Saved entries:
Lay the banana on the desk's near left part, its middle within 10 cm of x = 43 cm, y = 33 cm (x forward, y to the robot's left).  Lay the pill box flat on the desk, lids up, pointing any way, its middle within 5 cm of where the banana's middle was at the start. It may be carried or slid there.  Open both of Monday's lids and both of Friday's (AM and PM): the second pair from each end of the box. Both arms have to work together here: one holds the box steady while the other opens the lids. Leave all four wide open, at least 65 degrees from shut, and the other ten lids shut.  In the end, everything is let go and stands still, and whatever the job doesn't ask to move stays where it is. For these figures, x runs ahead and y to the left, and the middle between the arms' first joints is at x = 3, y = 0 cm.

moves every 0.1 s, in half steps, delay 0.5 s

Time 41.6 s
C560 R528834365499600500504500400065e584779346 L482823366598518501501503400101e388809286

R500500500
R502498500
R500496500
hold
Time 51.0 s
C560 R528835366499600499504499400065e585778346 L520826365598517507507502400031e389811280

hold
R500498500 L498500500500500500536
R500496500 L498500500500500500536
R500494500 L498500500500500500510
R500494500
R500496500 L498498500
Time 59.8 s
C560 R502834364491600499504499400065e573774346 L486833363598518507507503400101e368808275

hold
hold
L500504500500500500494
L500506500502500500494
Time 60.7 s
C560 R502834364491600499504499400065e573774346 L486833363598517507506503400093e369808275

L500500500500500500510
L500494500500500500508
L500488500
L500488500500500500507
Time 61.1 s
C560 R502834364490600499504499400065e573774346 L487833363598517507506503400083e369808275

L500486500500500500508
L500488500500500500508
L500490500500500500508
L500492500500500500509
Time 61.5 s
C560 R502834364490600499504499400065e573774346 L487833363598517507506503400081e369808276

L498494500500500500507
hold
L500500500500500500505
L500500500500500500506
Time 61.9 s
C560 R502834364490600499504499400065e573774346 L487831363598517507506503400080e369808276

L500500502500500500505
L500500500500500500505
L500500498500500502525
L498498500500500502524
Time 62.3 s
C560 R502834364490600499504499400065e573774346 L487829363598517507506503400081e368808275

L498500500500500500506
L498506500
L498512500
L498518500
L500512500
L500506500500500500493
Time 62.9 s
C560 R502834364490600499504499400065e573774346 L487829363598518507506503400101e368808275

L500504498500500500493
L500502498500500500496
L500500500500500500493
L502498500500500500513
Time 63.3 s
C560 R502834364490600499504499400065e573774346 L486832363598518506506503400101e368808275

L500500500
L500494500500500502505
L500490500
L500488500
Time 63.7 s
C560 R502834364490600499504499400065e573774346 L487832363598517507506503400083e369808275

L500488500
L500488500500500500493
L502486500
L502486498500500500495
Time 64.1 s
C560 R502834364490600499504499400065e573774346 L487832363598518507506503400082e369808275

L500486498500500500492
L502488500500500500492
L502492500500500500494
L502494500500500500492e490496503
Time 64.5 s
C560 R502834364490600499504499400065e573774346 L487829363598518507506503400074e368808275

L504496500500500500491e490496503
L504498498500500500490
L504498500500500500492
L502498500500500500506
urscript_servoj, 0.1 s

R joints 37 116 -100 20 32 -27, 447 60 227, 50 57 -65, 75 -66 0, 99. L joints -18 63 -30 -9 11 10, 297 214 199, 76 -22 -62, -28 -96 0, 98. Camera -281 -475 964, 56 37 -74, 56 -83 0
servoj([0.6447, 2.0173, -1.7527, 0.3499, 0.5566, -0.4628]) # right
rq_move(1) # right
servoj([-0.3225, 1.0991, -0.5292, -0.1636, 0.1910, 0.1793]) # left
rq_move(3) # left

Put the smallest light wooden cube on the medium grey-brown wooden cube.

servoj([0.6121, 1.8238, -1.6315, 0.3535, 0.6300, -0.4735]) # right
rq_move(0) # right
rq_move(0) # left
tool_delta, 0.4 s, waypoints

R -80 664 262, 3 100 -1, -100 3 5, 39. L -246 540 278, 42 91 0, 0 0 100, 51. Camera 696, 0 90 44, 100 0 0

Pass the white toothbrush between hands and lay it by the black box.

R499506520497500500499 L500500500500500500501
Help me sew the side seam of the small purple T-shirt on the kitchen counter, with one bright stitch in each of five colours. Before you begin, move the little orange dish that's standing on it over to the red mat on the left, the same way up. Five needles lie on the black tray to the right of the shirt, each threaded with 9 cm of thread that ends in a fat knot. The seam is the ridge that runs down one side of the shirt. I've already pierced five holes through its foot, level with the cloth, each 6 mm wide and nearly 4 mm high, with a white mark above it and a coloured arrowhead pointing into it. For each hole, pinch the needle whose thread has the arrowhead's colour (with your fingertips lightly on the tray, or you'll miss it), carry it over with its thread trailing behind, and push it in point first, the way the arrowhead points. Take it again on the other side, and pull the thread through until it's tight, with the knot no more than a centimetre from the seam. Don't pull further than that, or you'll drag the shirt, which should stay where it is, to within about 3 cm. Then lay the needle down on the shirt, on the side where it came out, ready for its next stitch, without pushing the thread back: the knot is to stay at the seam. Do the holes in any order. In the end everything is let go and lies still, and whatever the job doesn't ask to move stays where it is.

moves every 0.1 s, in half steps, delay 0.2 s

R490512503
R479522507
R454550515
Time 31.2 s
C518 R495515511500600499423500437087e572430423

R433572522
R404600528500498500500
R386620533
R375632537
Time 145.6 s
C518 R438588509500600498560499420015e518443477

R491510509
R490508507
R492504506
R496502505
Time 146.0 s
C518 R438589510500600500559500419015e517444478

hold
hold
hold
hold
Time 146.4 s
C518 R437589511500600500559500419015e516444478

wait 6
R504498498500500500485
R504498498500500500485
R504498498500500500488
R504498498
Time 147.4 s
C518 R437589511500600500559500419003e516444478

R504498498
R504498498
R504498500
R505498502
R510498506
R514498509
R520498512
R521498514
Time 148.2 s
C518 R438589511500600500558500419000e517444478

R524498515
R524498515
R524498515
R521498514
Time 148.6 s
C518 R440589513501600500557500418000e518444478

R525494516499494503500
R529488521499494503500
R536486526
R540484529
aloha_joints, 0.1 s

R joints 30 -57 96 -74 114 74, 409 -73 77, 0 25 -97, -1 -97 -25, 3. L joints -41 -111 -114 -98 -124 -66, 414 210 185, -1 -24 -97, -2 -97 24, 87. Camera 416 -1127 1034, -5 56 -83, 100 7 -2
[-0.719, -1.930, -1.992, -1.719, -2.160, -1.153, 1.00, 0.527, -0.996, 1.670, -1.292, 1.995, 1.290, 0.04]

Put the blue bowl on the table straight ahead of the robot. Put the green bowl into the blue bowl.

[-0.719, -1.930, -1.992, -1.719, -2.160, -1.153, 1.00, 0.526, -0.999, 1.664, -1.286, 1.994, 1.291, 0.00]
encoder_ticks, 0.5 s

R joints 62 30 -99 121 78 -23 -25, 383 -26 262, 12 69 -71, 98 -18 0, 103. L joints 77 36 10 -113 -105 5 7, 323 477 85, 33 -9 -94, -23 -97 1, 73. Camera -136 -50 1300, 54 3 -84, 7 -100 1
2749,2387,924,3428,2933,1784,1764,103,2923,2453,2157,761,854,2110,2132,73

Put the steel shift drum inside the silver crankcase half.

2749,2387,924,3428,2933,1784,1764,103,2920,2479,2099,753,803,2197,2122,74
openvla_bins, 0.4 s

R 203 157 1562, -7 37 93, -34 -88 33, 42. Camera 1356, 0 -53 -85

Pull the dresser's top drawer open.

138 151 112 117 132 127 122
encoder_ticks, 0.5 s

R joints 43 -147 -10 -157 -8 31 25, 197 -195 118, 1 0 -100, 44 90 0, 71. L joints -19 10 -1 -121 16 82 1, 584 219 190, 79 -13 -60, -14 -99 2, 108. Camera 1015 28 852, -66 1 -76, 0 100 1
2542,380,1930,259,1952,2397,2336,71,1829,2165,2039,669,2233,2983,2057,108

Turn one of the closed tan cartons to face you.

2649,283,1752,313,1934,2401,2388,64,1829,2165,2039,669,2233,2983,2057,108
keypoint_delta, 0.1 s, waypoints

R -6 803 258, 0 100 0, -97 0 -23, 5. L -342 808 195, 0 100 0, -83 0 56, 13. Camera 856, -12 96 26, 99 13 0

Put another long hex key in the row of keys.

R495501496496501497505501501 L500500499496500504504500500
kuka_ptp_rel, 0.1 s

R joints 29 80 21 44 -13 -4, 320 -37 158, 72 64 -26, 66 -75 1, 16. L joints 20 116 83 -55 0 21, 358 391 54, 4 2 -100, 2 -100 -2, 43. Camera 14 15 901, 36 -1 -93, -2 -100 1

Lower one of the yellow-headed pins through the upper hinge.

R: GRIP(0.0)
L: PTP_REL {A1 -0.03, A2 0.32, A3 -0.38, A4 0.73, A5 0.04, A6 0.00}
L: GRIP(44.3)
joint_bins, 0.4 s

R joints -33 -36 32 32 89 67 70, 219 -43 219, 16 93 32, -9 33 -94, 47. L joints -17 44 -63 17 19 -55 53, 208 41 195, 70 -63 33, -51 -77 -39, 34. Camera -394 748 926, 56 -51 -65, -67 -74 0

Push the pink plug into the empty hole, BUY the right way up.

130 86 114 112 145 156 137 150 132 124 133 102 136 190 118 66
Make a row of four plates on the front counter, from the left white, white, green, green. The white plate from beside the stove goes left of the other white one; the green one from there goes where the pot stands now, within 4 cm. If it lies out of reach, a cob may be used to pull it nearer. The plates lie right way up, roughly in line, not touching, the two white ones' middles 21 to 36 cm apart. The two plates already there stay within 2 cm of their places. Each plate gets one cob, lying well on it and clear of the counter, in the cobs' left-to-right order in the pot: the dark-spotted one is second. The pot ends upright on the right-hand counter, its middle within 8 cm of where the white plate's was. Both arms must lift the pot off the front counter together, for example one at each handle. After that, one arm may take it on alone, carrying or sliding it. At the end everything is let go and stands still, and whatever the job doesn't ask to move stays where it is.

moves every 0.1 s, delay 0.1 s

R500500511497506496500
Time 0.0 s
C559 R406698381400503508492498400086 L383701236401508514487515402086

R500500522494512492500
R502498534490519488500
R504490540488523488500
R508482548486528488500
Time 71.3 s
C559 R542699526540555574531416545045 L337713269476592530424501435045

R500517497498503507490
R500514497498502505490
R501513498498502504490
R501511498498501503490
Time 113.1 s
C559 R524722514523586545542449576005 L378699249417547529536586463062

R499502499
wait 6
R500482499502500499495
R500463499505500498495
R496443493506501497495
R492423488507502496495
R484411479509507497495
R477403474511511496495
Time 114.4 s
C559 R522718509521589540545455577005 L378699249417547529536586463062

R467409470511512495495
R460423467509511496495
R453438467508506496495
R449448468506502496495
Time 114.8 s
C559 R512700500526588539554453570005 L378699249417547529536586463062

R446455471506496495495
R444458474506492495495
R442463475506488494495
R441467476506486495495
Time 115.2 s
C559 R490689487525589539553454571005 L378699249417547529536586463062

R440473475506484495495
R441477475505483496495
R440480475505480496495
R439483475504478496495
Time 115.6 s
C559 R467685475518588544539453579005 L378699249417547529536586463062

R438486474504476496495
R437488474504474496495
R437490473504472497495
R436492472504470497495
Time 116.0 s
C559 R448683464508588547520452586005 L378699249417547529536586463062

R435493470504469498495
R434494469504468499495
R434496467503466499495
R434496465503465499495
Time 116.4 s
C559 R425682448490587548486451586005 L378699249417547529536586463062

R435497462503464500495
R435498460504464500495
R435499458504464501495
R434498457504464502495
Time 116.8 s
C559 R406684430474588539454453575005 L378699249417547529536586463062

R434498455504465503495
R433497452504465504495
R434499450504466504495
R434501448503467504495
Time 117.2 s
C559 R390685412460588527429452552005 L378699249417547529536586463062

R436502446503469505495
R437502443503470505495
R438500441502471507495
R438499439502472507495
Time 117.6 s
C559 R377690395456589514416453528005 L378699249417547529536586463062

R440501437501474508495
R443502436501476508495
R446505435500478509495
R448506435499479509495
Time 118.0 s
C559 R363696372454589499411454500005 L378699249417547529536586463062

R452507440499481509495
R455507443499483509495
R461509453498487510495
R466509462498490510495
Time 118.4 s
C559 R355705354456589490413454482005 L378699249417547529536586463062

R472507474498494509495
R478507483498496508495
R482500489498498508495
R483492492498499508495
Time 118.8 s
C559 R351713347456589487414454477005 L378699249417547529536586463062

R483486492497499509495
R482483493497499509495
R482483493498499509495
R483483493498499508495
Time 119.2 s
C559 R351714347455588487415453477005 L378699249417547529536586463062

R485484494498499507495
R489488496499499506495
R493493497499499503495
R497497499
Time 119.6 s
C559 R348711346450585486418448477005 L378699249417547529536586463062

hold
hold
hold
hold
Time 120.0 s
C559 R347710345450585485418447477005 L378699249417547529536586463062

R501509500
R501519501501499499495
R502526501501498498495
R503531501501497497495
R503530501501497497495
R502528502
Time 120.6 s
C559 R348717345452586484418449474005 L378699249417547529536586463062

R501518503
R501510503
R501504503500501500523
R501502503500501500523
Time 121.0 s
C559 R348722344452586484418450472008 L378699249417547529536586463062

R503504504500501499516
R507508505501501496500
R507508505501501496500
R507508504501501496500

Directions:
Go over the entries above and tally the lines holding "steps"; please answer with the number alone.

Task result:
2